Последние несколько дней Олимпия была так грустна и перепугана, как не была никогда в жизни. Она видела, что муж встревожен и озабочен, что он переходит от порывов обожания к внезапной холодности, которую она все еще приписывала причинам, не имеющим ничего общего с их любовью. Ей не хватало Амедея. Ей казалось, что этот деликатный и проницательный друг сумел бы вырвать у Дютертра объяснение его тревоги или по крайней мере подсказал бы ей средство, как ее прекратить.
Флавьен, увидев ее на пороге лачуги, был поражен тем, как изменились ее черты. Олимпия, обладая той лимфатической и желчной физической организацией, которая порождает самые сильные и проницательные умы, всегда была бледна, но впервые у нее совершенно побледнели губы. Лицо ее сохранило округлость, которая в прекрасном итальянском типе соединена с твердостью линий, но слегка запавшие ноздри, делая профиль ее более тонким, свидетельствовали о вторжении какой-то хронической болезни. Наконец, ее глаза, обведенные синеватыми кругами, стали больше, что делало ее еще красивее, но внушило бы тревогу опытному диагносту. Флавьен подумал, что за время его отсутствия Олимпия перенесла какое-то большое горе. Обстоятельство, которое мы в нашем рассказе опустили, ибо вернемся к нему позже, предохранило его от тщеславной мысли, что причиной этого горя может быть он. И все-таки он был растроган, потому что происшедшая перемена делала ее в его глазах еще прекраснее: она казалась ему более страдающей, более слабой, более женственной.
Олимпия была одета очень просто: на ней было темное суконное платье и такая же накидка, а на голове черная кружевная вуаль, завязанная под подбородком, которую она обычно надевала по утрам, отправляясь в деревню; у итальянок это такая же непременная часть туалета, как у испанок мантилья. В этой черной рамке она казалась еще бледнее. И поэтому крестьяне, справедливо полагающие, что здоровье неотъемлемо связано с ярким цветом лица, считали ее очень больной, хотя вокруг нее, в семье, после отъезда Амедея никто, кроме Дютертра, не обращал на это серьезного внимания.

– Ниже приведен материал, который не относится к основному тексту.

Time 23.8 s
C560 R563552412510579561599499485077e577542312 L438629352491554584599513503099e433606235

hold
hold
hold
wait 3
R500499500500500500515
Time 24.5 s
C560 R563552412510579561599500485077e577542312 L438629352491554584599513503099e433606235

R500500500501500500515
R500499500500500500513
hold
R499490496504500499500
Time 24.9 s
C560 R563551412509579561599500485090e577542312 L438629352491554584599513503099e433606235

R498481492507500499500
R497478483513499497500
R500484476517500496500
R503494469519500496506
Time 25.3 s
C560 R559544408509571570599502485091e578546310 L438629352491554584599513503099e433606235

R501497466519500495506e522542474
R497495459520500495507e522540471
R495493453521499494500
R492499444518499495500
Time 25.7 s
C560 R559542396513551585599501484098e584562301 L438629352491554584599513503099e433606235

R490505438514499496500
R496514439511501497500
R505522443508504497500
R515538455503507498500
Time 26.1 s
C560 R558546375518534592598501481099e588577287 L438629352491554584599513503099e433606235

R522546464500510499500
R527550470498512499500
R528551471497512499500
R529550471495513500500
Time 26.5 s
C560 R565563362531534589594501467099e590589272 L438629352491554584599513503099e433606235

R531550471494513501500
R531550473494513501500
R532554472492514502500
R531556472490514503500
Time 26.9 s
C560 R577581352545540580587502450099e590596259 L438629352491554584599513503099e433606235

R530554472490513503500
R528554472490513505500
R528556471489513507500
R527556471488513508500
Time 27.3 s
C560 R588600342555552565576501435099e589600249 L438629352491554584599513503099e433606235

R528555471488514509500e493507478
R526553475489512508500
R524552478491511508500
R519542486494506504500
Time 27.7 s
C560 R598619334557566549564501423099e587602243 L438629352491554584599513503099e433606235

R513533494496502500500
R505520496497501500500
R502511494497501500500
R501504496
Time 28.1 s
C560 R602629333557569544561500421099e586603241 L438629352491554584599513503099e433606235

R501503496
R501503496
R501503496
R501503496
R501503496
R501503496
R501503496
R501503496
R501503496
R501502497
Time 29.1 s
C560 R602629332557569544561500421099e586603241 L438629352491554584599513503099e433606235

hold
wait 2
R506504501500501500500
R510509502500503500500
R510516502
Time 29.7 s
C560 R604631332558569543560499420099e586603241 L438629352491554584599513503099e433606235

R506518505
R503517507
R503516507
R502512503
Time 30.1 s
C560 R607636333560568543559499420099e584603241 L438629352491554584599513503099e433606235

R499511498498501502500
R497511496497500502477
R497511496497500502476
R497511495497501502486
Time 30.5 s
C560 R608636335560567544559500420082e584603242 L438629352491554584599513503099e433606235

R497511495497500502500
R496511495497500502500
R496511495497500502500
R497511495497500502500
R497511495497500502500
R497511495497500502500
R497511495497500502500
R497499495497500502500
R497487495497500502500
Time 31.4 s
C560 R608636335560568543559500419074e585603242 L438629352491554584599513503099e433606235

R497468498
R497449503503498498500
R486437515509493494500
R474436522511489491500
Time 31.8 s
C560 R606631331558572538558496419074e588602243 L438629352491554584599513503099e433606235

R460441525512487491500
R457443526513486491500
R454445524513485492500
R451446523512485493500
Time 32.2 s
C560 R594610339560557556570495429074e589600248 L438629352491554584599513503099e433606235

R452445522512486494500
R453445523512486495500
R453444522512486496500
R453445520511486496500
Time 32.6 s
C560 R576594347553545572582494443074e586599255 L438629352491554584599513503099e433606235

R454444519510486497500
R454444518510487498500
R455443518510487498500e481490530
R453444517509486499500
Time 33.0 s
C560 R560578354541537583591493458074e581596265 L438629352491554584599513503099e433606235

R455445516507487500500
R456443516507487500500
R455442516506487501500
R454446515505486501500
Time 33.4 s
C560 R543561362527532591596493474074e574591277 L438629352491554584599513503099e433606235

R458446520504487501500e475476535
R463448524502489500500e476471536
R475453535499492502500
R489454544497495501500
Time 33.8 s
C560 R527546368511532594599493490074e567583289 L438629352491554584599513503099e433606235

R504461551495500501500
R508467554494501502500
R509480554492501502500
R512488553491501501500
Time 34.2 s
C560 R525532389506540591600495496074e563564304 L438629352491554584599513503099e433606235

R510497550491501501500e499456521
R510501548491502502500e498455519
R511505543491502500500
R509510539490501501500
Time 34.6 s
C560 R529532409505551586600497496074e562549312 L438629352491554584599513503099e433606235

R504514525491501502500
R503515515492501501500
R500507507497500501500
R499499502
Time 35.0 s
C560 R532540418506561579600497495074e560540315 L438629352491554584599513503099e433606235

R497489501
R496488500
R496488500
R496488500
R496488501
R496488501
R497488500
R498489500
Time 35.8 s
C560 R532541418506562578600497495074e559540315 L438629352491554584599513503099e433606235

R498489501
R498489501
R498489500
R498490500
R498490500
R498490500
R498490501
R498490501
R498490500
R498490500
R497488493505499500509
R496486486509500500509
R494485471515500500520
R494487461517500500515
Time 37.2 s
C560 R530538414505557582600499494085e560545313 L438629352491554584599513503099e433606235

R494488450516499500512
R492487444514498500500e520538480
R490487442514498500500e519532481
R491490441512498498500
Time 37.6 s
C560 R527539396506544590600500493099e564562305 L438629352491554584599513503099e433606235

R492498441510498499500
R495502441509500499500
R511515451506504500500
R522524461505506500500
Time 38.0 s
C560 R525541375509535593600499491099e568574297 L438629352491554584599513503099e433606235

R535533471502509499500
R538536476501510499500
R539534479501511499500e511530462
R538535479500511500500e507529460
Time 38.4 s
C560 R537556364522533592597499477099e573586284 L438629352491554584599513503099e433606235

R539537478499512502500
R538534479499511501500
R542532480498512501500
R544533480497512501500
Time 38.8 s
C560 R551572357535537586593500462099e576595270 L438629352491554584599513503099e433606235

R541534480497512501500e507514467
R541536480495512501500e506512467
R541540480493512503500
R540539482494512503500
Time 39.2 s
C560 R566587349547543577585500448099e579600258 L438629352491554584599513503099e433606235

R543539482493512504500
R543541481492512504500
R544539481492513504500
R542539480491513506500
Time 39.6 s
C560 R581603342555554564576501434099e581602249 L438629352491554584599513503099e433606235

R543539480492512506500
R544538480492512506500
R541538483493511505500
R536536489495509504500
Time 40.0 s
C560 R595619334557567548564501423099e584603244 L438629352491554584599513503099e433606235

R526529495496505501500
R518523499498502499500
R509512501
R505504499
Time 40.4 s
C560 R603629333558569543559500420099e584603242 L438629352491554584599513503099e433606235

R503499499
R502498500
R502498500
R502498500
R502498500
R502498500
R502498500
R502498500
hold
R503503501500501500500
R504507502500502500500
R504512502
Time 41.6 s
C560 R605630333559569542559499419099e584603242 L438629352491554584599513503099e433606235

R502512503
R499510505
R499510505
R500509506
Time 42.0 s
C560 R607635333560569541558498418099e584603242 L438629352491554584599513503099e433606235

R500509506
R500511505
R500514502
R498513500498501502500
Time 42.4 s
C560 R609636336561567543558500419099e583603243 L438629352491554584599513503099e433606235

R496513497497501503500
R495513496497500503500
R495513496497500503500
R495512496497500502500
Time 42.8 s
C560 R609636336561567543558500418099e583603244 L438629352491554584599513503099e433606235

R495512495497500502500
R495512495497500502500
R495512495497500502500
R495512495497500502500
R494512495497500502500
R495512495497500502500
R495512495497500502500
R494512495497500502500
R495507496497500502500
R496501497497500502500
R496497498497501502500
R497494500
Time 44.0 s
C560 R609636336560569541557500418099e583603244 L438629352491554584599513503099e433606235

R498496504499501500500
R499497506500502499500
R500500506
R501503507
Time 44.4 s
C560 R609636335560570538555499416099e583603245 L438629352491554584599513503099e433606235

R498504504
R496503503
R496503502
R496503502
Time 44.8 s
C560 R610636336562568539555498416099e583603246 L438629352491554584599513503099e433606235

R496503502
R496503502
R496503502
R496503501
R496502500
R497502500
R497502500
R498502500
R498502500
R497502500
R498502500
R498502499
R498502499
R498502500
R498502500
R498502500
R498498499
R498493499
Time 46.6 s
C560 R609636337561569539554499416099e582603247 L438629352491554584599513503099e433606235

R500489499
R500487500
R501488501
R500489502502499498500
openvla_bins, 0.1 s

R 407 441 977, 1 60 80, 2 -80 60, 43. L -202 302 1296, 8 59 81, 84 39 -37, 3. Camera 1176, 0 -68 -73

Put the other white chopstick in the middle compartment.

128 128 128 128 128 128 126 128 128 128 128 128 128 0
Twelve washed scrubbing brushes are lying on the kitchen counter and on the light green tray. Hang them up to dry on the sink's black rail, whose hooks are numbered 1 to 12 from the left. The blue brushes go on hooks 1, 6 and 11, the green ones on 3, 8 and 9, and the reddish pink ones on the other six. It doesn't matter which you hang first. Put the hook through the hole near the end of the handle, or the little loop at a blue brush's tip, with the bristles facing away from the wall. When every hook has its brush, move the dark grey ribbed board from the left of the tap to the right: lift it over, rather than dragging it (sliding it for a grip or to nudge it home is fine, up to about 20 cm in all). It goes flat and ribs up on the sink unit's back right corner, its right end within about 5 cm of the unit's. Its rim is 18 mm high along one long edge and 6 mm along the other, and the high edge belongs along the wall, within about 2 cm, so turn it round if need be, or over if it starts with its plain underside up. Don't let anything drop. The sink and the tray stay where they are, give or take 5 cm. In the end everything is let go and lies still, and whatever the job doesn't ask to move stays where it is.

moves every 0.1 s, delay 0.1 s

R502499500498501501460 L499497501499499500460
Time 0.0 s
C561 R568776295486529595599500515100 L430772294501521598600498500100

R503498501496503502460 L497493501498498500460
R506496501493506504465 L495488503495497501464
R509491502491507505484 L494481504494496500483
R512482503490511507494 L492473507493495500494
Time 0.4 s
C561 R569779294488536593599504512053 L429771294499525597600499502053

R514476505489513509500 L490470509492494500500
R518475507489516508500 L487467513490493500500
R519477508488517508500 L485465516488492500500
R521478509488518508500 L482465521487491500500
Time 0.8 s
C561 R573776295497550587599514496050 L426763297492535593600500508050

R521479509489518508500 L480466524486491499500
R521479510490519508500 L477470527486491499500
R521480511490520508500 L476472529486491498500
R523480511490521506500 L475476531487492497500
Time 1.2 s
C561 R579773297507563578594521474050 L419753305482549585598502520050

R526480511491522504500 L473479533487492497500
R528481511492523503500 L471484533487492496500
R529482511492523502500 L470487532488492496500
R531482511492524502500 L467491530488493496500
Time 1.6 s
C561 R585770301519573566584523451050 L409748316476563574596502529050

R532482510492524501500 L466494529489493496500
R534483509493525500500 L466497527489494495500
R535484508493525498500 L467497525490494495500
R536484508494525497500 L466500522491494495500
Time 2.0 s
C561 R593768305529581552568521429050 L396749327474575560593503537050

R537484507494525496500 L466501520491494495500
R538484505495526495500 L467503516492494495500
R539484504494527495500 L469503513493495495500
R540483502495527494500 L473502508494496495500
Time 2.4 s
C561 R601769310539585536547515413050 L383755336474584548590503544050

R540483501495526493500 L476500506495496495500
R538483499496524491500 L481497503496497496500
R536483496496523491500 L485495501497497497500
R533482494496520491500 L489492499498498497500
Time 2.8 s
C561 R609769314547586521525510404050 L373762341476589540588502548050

Она немного удивилась, увидев Флавьена, но не выказала никакого волнения и встретила его вежливо-холодно, что он отлично понял, особенно когда она сказала:
- Я не думала, сударь, что вы должны были вернуться.
Он сказал, что хочет сообщить ей нечто очень важное, и она отошла немного в сторону, чтобы Крез и крестьяне не могли ничего услышать, без всякого жеманства, но с нескрываемым неудовольствием и с таким неприступным видом, который не оставил бы никакой надежды самому дерзкому повесе.
- Успокойтесь, сударыня, я не буду докучать вам своей особой, - сказал Флавьен, когда получил возможность говорить, не будучи услышанным. - Как это ни печально, мне придется вас огорчить и встревожить. Я должен… я вынужден сообщить вам печальное известие.
- Господи! - вскричала Олимпия. - Вы видели моего мужа? Что с ним случилось? Говорите скорее, сударь, ради бога!
- Нет, сударыня, - сказал Флавьен, понижая голос, так как издали увидел, что Крез навострил уши, - нет, речь не о Дютертре… Речь идет о другой особе, которую вы любите меньше, но все-таки очень любите…
- Ах, боже мой! Амедей! - сказала Олимпия. - Наш бедный Амедей! Ну да… Вы ведь приехали из Парижа… Несчастье?..
- Я не знал, что он в Париже, - сказал Флавьен в страхе перед ударом, который он должен был ей нанести, когда она так взволнована.
- Но кто же, боже мой! Дочери мои все в Пюи-Вердоне, они спят… О, да вы меня обманываете, сударь, или, может быть, вы хотите подшутить надо мной?
- Нет, сударыня, это была бы слишком жестокая шутка; к несчастью, не все ваши дочери находятся в Пюи-Вердоне в эту минуту.